When creating a machine learning model, we use training data to train a model with the expectation that when the same model is used on test data, it will produce similar results.
However, in the real-world deployment of machine learning models, this may not be the case. For example, consumer habits keep shifting. Therefore, the distribution of data will definitely shift also.
The consequence of such shifts is performance degradation of the model. To better understanding this drift of data, let’s glance at a couple of causes for this phenomenon.
Causes of dataset shift
Let’s discuss a couple of potential reasons for dataset shift.
Sample selection bias – when training data consists of bias, it fails to reflect the environment in which the model is meant to be deployed. This difference between biased training data and the test data defines sample selection bias.
Change of environments – also known as non-stationary environments, this refers to when a difference exists between the training environment and test environment. This could be as a result of a change of a spatial or temporal nature.
Types of dataset shift
There are three major types of dataset shift.
We'll explore each in detail.
Covariate shift
Covariate shift is the most common type of shift which is characterized by the change of the input variables existing in the training and test datasets. It may occur as a result of a change in the environment that only affects the input variables. The target variable remains unchanged.

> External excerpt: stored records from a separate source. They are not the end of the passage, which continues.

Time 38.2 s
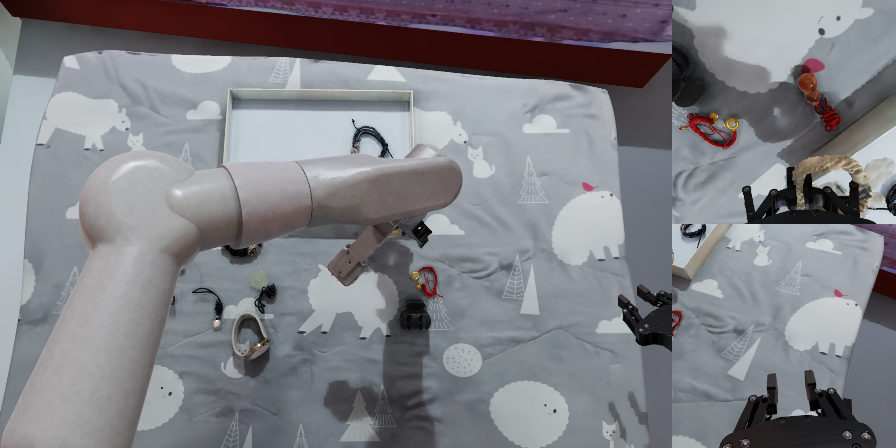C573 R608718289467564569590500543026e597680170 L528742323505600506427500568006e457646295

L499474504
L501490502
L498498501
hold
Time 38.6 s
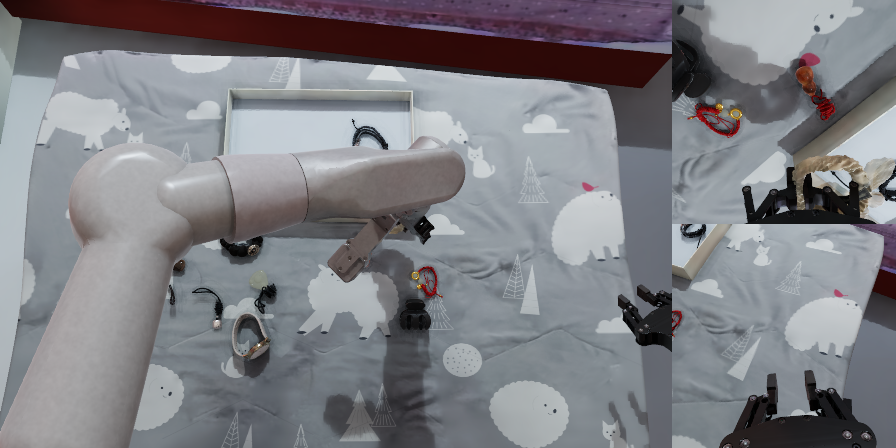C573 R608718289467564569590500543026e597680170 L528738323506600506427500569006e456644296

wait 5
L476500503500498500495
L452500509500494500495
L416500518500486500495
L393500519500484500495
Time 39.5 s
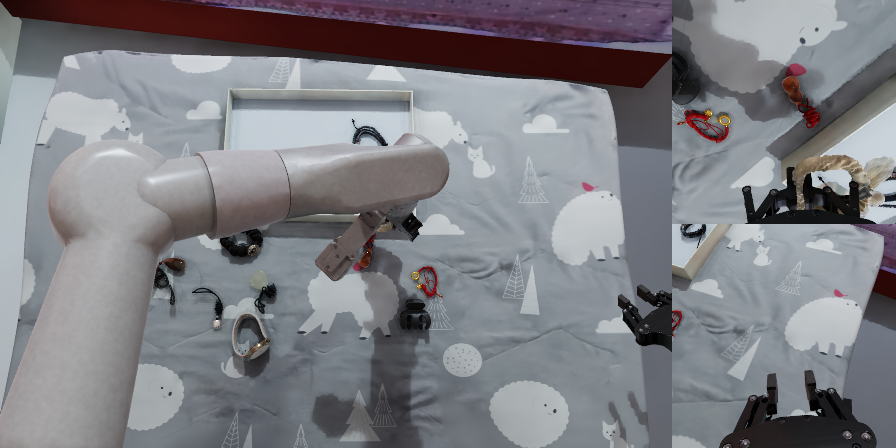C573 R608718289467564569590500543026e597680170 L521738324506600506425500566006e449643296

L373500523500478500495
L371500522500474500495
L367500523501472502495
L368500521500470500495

The change in distribution is problematic. Here’s why. From the image above, the learning function attempts to fit the training data. However, the distribution of the training and test data is contrasting. Using the learned function to make predictions, in this case, will lead to the wrong results.

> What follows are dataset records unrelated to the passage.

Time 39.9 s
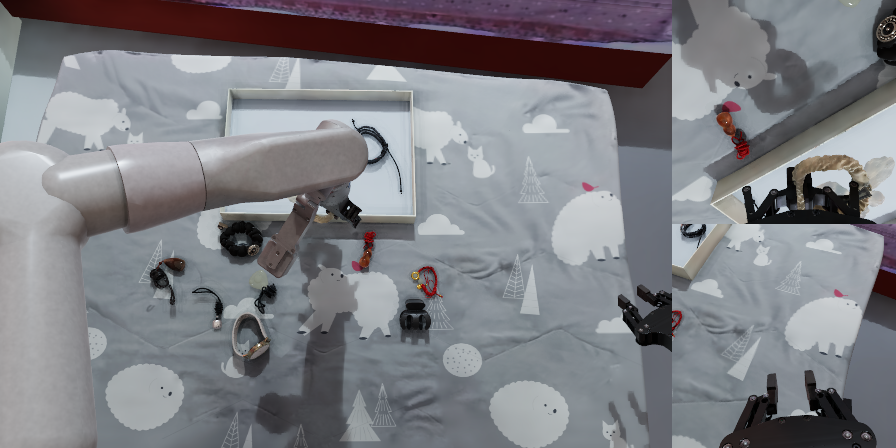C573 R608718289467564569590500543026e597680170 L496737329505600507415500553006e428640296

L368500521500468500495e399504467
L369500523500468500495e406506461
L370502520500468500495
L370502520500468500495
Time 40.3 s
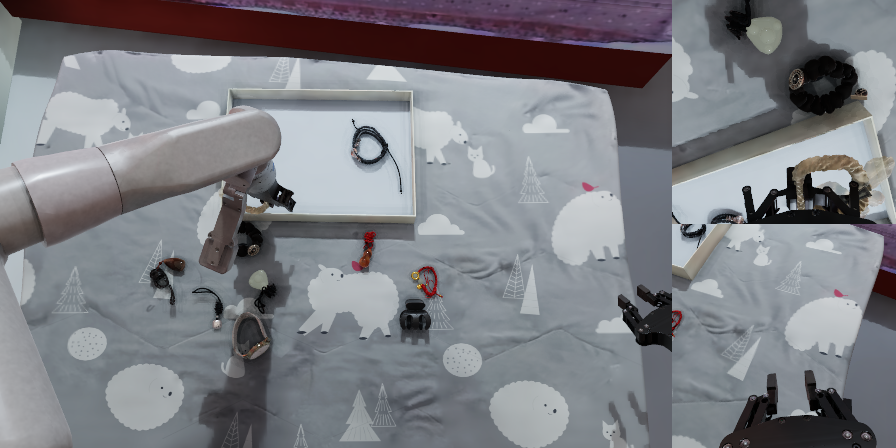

Let’s give another example of how problematic this shift can be. Consider facial recognition algorithms. An algorithm that has been trained on faces that are mostly of younger people, but dealing with a dataset with a majority of older faces will definitely lead to wrong results.
Here, the relationship between input and output is the same, but it misrepresents the relationship since the test and training data reflect different distributions.
Prior probability shift
Prior probability shift is characterized by a scenario where the target variable distribution changes but the input feature distribution does not. This is basically the reverse of covariate shift.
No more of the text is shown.